Земля засыпалась в рот, липла к щекам, попадала в глаза даже через сквозь сомкнутые веки; забивалась под ногти. Но я рыла. Рыла изо всех сил, терпя адскую боль в сломанных рёбрах.
Когда мои пальцы нащупали воздух, и я смогла высунуть лицо на поверхность, я тихо заплакала, уткнувшись носом в мою могилу, пропитанную сыростью и запахом леса. Потом я собралась и подтянулась сквозь боль в руках и начала рыть дальше, чтобы найти сумку. Стоя по колено в земле, я вытащила её и положила на покрытую хвоей и мхом землю. Выдернула ноги из ледяного захвата и открыла, изучая содержимое.
Носки, кроссовки, спортивные штаны, свитер и ветровка. Сто пятьдесят грамм водки в пластиковой бутылке, двухлитровая бутылка воды, батон хлеба с нарезанной колбасой. В аптечке пластыри, тугой эластичный бинт для рёбер, перекись водорода и мазь «Спасатель», таблетки Ибупрофена. Пачка купюр, перетянутых резинкой. Её я сняла, закрутила волосы в тугой узел и перевязала их.
Хорошо. Выдохнув, я сняла с себя порванную одежду и бросила её в яму, присыпав сверху землёй. Отойдя от сумки, я принялась поливать себя водой, смывая грязь и кровь. Было холодно, я дрожала и продрогла до нитки, но помыться хотелось отчаянно. Когда в бутылке осталась ровно половина, я вернулась к сумке и вытащила одежду с водкой. Растирая грудь, руки и живот, я замотала эластичным бинтом свои многострадальные рёбра, надела свитер и ветровку. Затем я натёрла ноги, влезла в свободные тёплые штаны с начёсом. С трудом стоя на одной ноге и опираясь для равновесия о дерево, я растёрла сначала одну ступню, затем надела носок и кроссовок. То же самое я проделала со второй ногой. Хлебнув остатки горячительной, я почувствовала, что согрелась и выдохнула в светающее небо.

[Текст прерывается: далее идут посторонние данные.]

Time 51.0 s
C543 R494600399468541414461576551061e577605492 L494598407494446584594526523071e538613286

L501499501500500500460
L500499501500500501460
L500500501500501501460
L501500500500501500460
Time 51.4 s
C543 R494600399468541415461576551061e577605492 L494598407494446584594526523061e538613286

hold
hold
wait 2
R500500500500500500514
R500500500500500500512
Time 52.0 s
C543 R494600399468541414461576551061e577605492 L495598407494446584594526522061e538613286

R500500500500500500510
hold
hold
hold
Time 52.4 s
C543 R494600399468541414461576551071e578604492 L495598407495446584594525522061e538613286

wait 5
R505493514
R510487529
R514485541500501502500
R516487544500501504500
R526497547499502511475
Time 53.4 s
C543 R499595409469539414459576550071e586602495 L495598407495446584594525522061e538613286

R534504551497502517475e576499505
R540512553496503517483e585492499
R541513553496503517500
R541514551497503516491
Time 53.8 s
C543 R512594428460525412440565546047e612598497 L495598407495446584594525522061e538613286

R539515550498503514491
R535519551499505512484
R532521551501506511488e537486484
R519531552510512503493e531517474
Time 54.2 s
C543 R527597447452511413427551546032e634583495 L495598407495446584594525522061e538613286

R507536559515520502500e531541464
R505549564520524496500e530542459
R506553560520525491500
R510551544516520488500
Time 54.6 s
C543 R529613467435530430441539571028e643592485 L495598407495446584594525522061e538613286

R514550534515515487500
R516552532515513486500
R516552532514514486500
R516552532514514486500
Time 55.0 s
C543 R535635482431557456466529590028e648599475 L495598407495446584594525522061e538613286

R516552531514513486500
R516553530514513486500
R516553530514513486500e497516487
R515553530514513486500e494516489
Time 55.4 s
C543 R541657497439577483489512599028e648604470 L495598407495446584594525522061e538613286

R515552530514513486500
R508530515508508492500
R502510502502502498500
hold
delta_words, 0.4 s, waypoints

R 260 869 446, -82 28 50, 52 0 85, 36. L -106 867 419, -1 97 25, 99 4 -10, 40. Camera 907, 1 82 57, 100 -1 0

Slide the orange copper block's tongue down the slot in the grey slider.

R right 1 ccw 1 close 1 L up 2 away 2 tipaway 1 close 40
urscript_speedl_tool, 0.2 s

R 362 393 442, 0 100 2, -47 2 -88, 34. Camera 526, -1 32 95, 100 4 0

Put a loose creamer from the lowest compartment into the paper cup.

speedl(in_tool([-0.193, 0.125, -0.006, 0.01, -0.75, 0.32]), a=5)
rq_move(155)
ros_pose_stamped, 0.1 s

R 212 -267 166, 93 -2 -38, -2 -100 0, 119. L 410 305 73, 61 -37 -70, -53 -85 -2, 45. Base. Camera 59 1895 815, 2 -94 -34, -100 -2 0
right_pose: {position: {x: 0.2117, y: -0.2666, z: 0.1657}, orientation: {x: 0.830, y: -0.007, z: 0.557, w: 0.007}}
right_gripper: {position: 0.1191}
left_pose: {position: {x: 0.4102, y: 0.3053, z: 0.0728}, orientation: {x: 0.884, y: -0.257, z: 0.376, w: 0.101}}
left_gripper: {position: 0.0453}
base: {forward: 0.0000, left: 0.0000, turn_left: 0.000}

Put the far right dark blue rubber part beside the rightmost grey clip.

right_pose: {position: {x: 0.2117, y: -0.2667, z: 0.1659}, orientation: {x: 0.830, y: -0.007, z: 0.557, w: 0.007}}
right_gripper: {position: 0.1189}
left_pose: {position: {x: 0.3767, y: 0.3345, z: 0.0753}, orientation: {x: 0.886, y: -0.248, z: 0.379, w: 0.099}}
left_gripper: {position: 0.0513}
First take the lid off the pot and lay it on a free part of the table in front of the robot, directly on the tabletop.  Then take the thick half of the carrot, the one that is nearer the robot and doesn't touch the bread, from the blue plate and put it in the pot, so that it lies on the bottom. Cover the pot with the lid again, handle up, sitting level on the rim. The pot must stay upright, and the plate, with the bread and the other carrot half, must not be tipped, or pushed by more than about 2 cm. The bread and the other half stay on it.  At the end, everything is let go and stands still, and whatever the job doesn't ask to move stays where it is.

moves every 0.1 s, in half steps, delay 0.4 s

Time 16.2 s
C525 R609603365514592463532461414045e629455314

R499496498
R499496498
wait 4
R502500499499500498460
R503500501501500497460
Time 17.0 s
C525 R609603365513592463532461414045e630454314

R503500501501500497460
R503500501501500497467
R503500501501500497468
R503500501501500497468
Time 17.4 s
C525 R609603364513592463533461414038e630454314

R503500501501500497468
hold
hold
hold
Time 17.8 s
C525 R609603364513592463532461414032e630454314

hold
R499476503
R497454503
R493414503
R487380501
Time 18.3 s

Свобода. Вкусное, опьяняющее слово, такое далёкое и недостижимое все эти годы.
Свобода. Моя мечта, моё спасение и моя надежда.
Свобода. Теперь она – моя.
ГЛАВА 16
День как день,
Только ты почему–то грустишь.
И вокруг все поют,
Только ты один молчишь.
Потерял аппетит
И не хочешь сходить в кино.
Ты идешь в магазин,
Чтобы купить вино.
Солнце светит, и растет трава,
Но тебе она не нужна,
Все не так, и все не то,
Когда твоя девушка больна,
Когда больна...
Виктор Цой и Кино «Когда твоя девушка больна»
Лазарь, 2013
Эстрадиол – основной и наиболее активный для человека женский половой гормон, эстроген. Вырабатывается фолликулярным аппаратом яичников у женщин. Небольшие количества эстрадиола вырабатываются также корой надпочечников у обоих полов и яичками у мужчин. По химическому строению является стероидным гормоном.